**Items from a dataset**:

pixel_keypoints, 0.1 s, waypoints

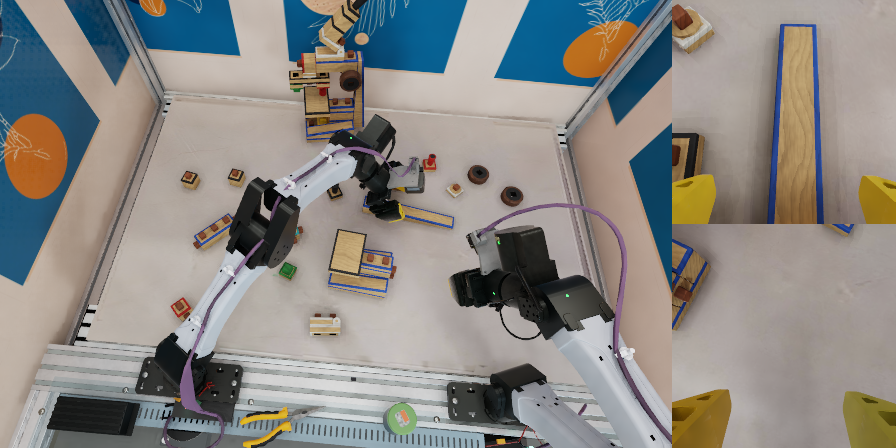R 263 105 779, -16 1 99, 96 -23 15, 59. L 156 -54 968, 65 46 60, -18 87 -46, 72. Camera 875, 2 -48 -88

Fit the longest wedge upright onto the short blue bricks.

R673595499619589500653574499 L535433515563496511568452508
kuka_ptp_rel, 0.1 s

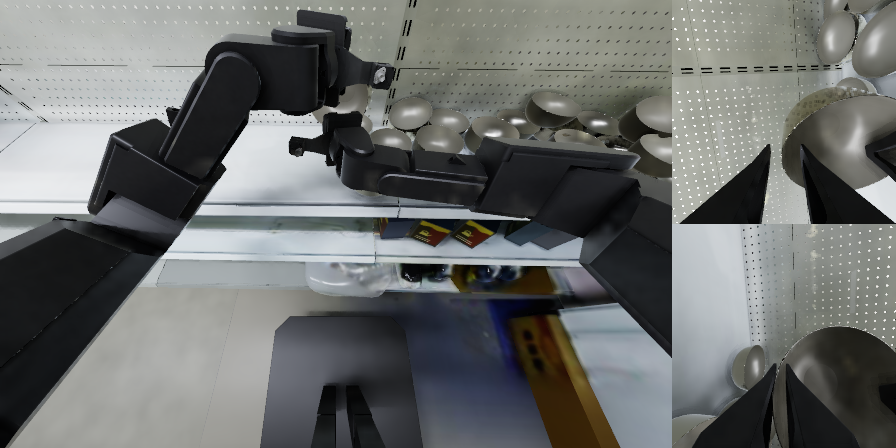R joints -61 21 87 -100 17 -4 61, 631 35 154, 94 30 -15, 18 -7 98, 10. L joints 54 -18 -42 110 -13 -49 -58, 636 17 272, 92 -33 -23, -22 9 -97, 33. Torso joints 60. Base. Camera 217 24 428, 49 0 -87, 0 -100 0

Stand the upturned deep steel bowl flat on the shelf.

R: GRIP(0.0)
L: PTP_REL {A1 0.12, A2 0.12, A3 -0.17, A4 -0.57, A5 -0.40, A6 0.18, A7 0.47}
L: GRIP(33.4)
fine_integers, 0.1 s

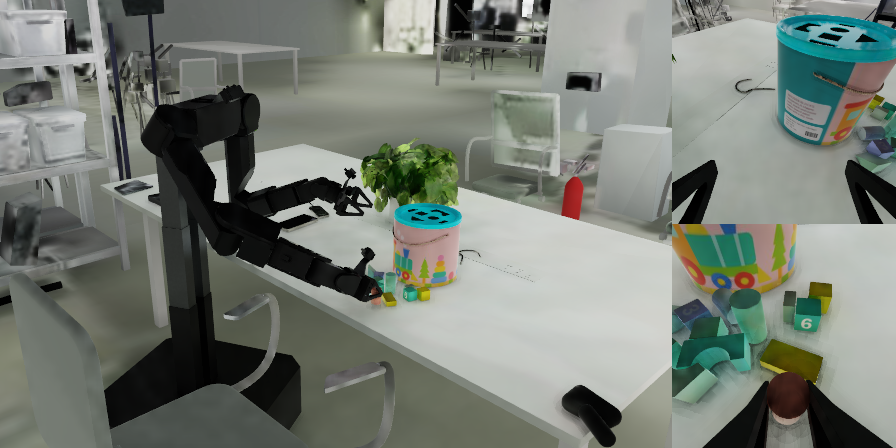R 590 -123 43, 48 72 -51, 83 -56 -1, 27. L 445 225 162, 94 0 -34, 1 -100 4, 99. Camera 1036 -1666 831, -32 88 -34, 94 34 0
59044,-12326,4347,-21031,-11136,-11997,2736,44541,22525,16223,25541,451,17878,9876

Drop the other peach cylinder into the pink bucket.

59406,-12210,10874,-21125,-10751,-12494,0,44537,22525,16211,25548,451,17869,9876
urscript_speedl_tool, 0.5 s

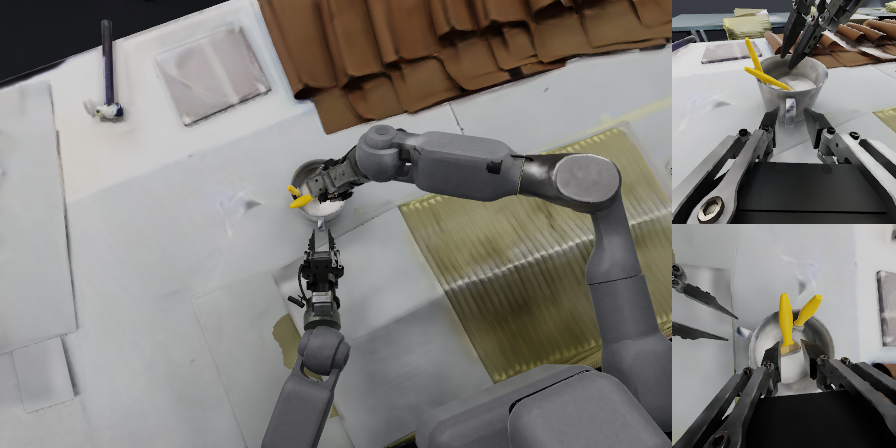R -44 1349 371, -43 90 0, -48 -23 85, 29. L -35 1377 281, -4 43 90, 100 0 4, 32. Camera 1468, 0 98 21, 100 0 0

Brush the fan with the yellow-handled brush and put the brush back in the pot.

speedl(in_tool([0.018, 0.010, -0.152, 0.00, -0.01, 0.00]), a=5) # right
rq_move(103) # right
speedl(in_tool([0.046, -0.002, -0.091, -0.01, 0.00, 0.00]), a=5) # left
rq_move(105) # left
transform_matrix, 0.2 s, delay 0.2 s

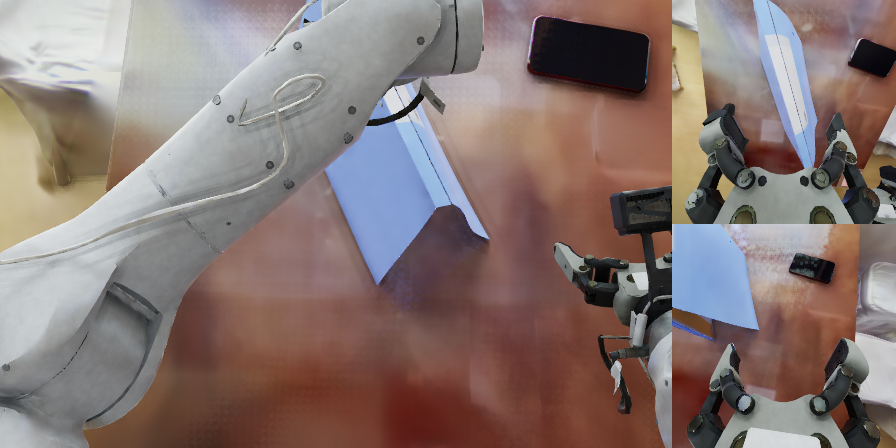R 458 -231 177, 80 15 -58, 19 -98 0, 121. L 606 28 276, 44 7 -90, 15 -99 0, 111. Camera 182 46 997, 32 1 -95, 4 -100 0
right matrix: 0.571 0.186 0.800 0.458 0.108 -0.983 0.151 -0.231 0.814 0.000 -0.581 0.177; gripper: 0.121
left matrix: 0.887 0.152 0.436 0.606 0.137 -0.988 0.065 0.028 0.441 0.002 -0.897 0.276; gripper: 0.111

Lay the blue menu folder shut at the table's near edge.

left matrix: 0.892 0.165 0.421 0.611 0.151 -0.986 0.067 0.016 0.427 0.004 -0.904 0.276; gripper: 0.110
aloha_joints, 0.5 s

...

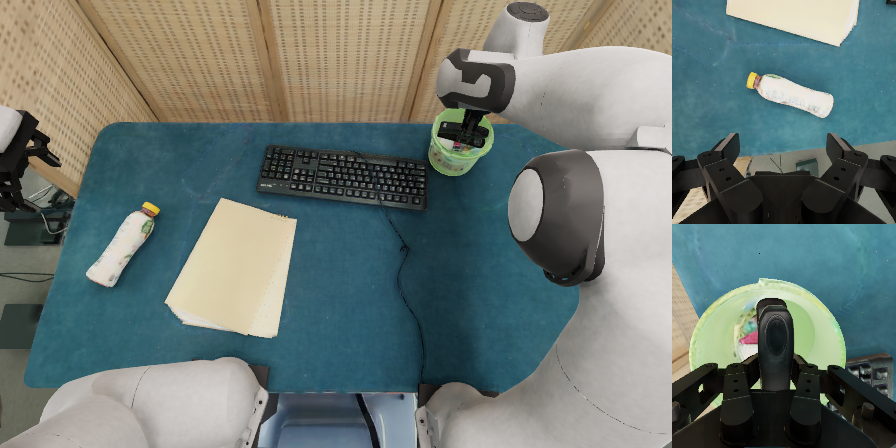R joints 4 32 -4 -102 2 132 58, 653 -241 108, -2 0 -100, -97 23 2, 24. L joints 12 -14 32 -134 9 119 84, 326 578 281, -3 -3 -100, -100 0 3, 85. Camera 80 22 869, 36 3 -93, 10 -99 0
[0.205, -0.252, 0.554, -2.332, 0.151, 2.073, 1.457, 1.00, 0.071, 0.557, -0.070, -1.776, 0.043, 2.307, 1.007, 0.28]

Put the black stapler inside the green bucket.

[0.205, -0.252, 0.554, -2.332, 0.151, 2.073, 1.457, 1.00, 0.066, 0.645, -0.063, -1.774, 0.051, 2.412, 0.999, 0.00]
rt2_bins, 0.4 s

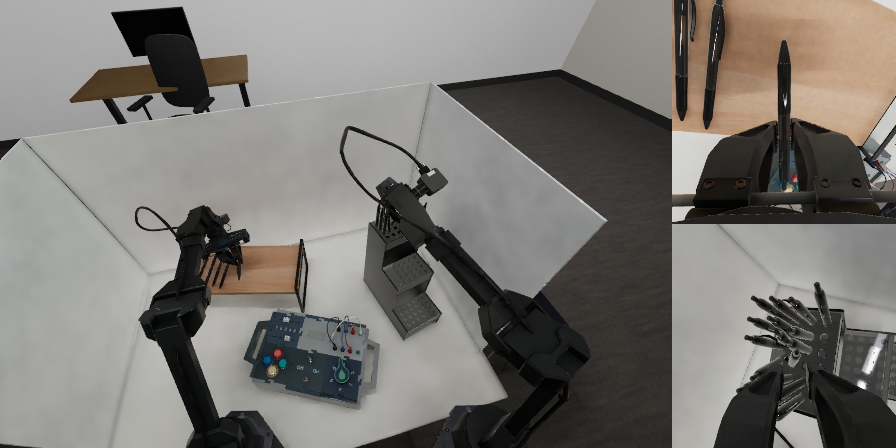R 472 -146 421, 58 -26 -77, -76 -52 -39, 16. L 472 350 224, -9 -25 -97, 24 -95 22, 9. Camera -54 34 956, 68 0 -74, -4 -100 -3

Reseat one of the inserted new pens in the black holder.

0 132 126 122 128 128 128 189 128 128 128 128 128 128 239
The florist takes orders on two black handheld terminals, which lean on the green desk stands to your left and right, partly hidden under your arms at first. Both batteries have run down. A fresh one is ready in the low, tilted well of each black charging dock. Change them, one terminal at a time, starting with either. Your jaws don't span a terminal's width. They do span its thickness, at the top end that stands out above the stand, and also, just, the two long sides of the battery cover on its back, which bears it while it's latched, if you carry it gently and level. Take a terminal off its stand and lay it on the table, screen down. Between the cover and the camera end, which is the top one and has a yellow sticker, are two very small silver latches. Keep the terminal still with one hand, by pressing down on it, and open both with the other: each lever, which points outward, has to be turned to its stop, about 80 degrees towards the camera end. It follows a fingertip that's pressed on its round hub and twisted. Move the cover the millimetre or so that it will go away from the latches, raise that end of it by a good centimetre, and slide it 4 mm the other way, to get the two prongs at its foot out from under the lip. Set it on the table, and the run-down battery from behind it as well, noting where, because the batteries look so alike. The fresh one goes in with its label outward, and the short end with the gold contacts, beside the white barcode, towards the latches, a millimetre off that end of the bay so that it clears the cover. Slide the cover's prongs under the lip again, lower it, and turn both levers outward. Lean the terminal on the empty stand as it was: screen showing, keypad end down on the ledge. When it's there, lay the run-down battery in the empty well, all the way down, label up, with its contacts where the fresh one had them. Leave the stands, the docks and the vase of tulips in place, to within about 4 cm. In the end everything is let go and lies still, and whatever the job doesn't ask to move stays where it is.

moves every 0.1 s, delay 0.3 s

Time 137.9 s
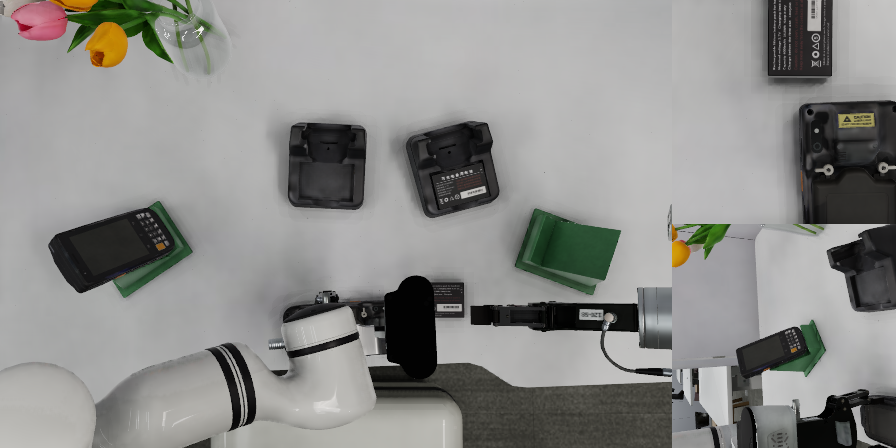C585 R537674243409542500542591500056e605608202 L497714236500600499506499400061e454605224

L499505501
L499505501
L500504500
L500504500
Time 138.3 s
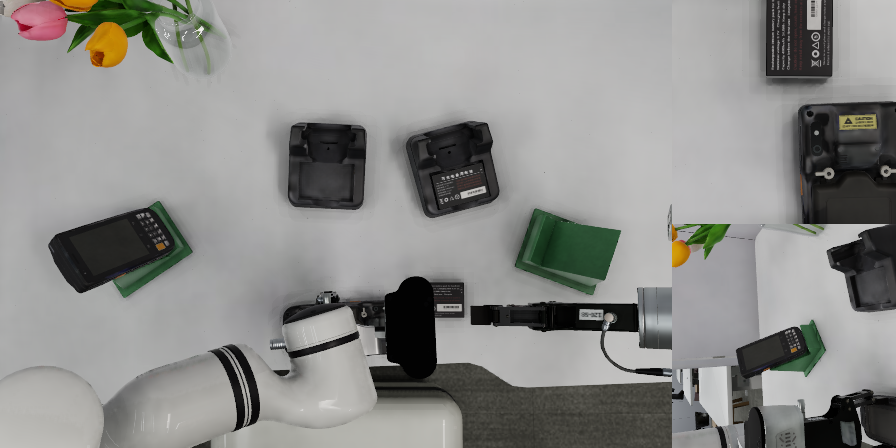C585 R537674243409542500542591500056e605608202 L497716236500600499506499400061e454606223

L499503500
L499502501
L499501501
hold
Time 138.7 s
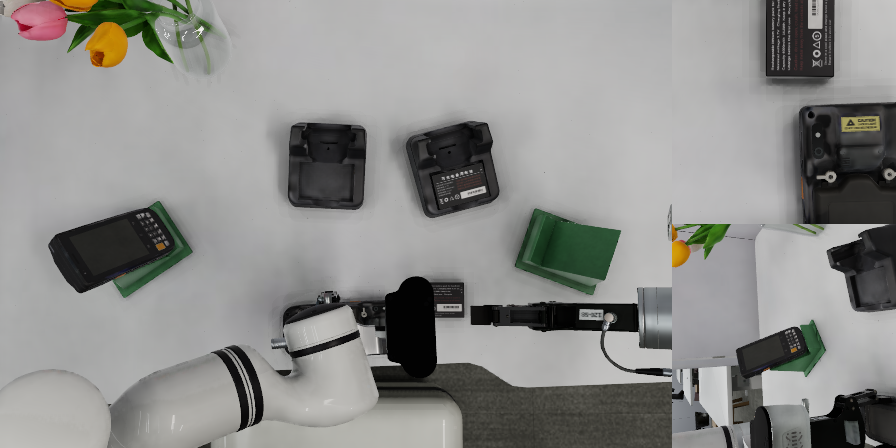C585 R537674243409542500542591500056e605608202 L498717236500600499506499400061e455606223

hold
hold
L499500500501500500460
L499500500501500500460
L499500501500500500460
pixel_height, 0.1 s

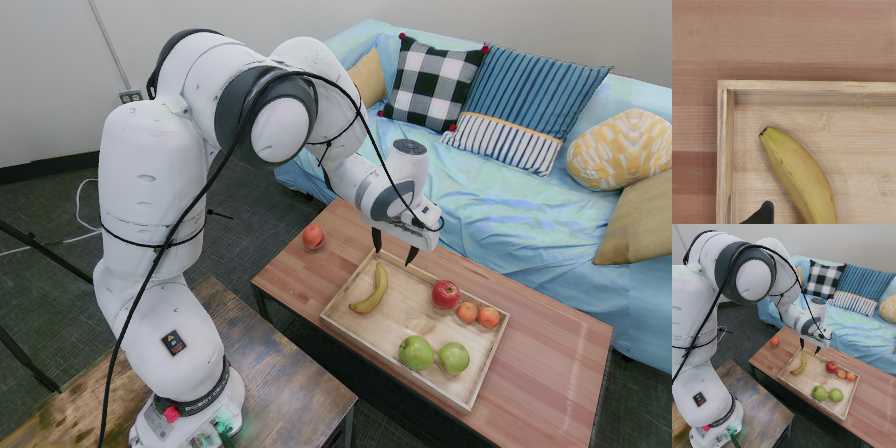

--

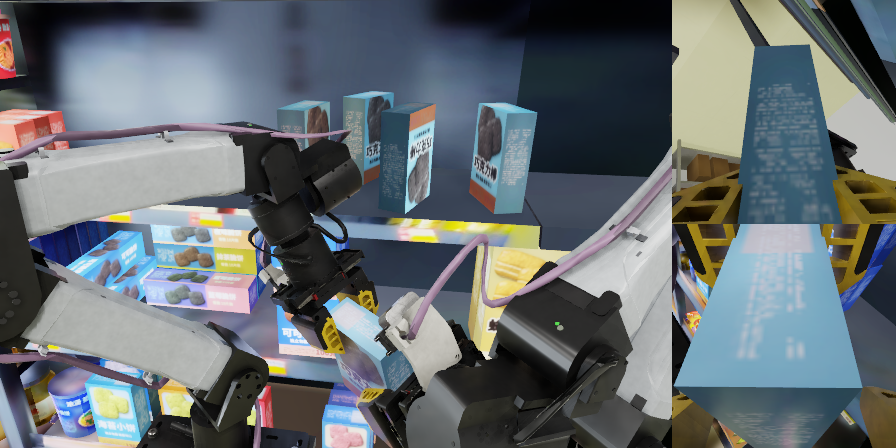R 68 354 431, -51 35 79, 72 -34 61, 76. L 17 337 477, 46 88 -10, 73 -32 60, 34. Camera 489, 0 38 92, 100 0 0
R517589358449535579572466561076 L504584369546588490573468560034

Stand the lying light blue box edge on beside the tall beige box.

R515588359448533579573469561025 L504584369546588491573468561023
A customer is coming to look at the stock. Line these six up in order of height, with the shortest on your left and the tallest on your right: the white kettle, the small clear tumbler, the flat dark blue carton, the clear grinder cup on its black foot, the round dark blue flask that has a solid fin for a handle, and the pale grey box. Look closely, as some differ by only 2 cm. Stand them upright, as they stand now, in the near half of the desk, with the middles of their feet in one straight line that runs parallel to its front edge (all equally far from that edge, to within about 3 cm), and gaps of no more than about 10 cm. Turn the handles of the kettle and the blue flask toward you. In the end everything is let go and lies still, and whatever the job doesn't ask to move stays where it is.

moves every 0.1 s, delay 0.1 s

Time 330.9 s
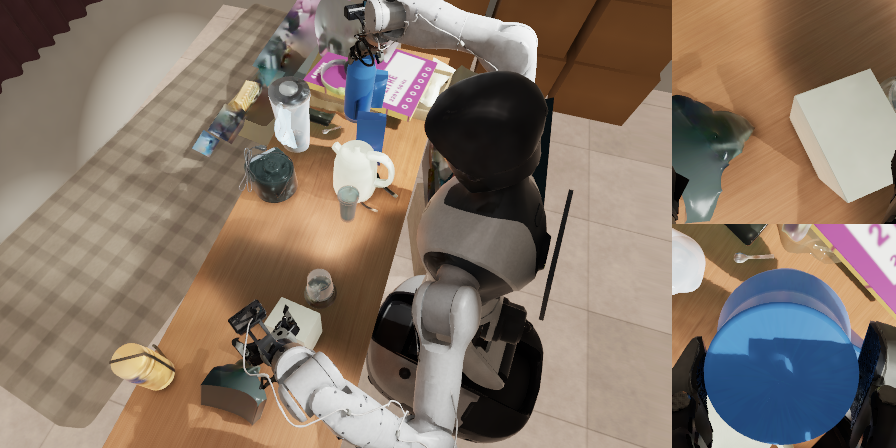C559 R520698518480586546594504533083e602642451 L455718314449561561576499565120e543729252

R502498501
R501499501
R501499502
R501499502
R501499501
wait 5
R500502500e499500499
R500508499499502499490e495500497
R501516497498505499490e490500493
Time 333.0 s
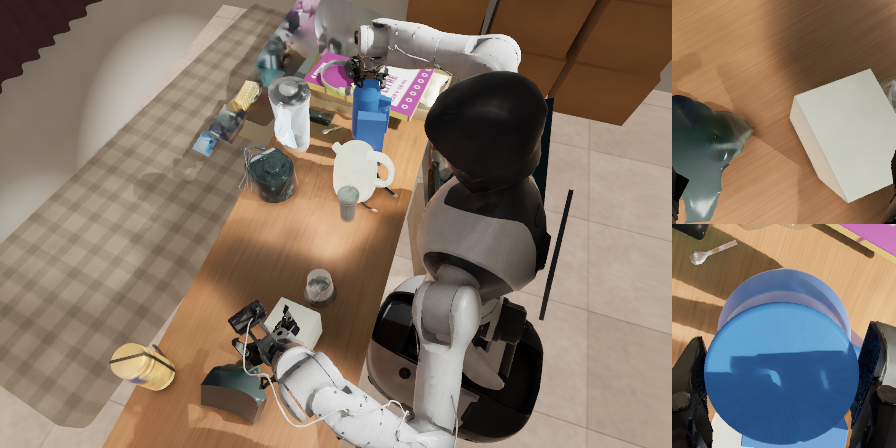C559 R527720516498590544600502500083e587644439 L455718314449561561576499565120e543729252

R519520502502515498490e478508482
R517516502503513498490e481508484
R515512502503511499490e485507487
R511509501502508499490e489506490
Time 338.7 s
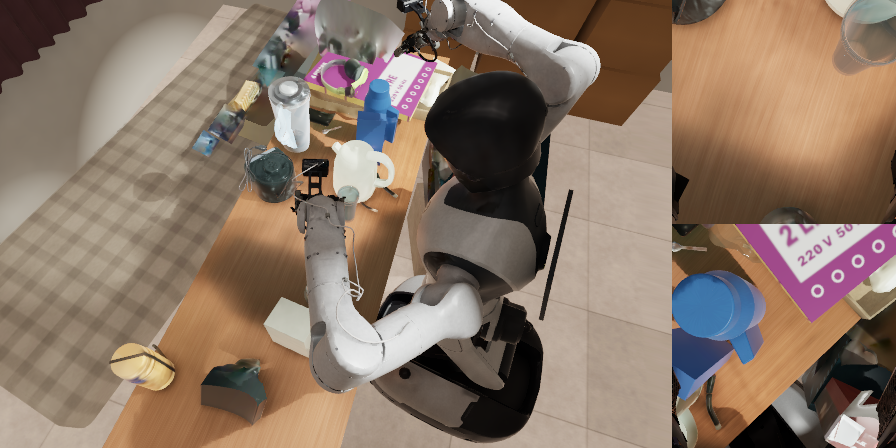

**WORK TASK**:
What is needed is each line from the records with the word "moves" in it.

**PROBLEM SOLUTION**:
moves every 0.1 s, delay 0.3 s
moves every 0.1 s, delay 0.1 s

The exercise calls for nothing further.